Ci avrebbe pensato lei a restituirla ad Anna, di persona. Ma poi avrebbe dovuto spiegarle che se ne dovevano andare, e che papà sarebbe rimasto lì... questo se non avesse trovato un'altra soluzione in tempo, ma non sembrava essercene una all'orizzonte.

Vide dalla finestra la macchina dei suoi entrare nel vialetto e corse giù. Pronta per la scena madre?

Pronta.

«Valeria, sei tornata!» la abbracciò la madre, baciandola sulle guance. Poi la allontanò da sé e la squadrò in viso, preoccupata. Valeria trattenne il fiato.

«Ma mangi abbastanza?» disse infine la madre «Ti sarai mica messa a dieta?»

«Me lo dici tutte le volte» fece Valeria, con fare esasperato «e io mangio sempre nello stesso modo.»

«Ehi, Anna, ma non sei andata ad allenamento?» la voce di suo padre giunse dal salotto.

Papà...

«No, no, non è Anna: c'è Valeria!»

«Ciao papà!» disse lei, tirando fuori tutta la riserva di felicità che aveva accumulato nel corso degli anni; sembrava che non ce ne sarebbe stata più per un bel po'.

"Tuo padre non deve venire."

"...D'accordo"

Si sentì come se le avessero tirato un pugno con forza, in pieno stomaco.

Michele Guzzani entrò in cucina in tutta fretta «Ciao, bellezza!» disse scherzoso. Si salutarono come facevano di solito, con una forte pacca tra le mani, a palmi aperti.

«Non ho visto la tua macchina, in garage.»

«Prima di venire qui sono andata da Enzo, e sono tornata a casa a piedi per fare una passeggiata.» scrollò le spalle con un sorriso «Andrò a prenderla domani.»

«Hai visto Anna?» chiese suo padre.

Valeria aggrottò le sopracciglia, mentre tutti i muscoli del suo corpo si tendevano senza che lei avesse chiesto loro di farlo.

«No, sarà andata a pattinaggio prima che arrivassi.» replicò, e dicendolo pensava che Anna non era a nessuna lezione, ma nella stanza di una casa sconosciuta, al buio, spaventata, e che il giorno dopo si sarebbe svegliata con l'illusione di essere a casa sua e invece...

«Ah, quindi non sei tornata da tanto! Costanza» aggiunse Michele rivolto alla moglie «quando torna Anna potremmo andare a mangiar fuori tutti assieme.»

Ma Anna non sarebbe tornata quella sera, e Valeria non ce la faceva più.

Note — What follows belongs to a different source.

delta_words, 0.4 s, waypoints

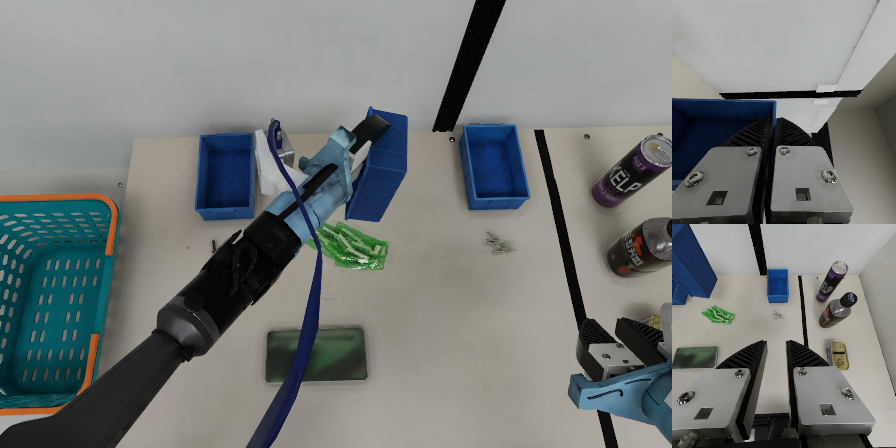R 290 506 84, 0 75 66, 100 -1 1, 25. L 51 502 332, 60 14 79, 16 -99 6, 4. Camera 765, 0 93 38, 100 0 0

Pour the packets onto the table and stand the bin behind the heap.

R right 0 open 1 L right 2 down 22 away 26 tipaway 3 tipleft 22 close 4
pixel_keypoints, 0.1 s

Fece per uscire dalla cucina, ma la voce di sua madre la trattenne.

«Valli, ma hai fatto una torta?» disse Costanza, dispiaciuta «Ne ho già fatta una io.»

Valeria si fermò sulla porta, con la mano che scivolava lungo il battente.

«Oh, quella è per i miei amici.»

Alle otto sua madre iniziò a preoccuparsi e chiamò il cellulare di Anna.

«Anna, dove sei?» la sentì dire Valeria al telefono, d'impeto.

La ragazza trattenne il fiato con un filo di speranza in gola, pronta a gridare "grazie al cielo". Poi vide la realizzazione e l'ansia sul volto della madre.

«É spento.»

Alle otto e un quarto si preoccupò anche suo padre, e ad essere chiamata fu l'insegnante di pattinaggio.

«Dice che non è andata... Alla lezione, non c'è andata!» disse Costanza, andando in iperventilazione.

Alle nove furono chiamati i carabinieri, solo dopo che metà del paese era stato arruolato per trovare Anna.

Venti minuti e diciassette secondi dopo, a sentire l'orologio di Valeria, cominciò l'inferno.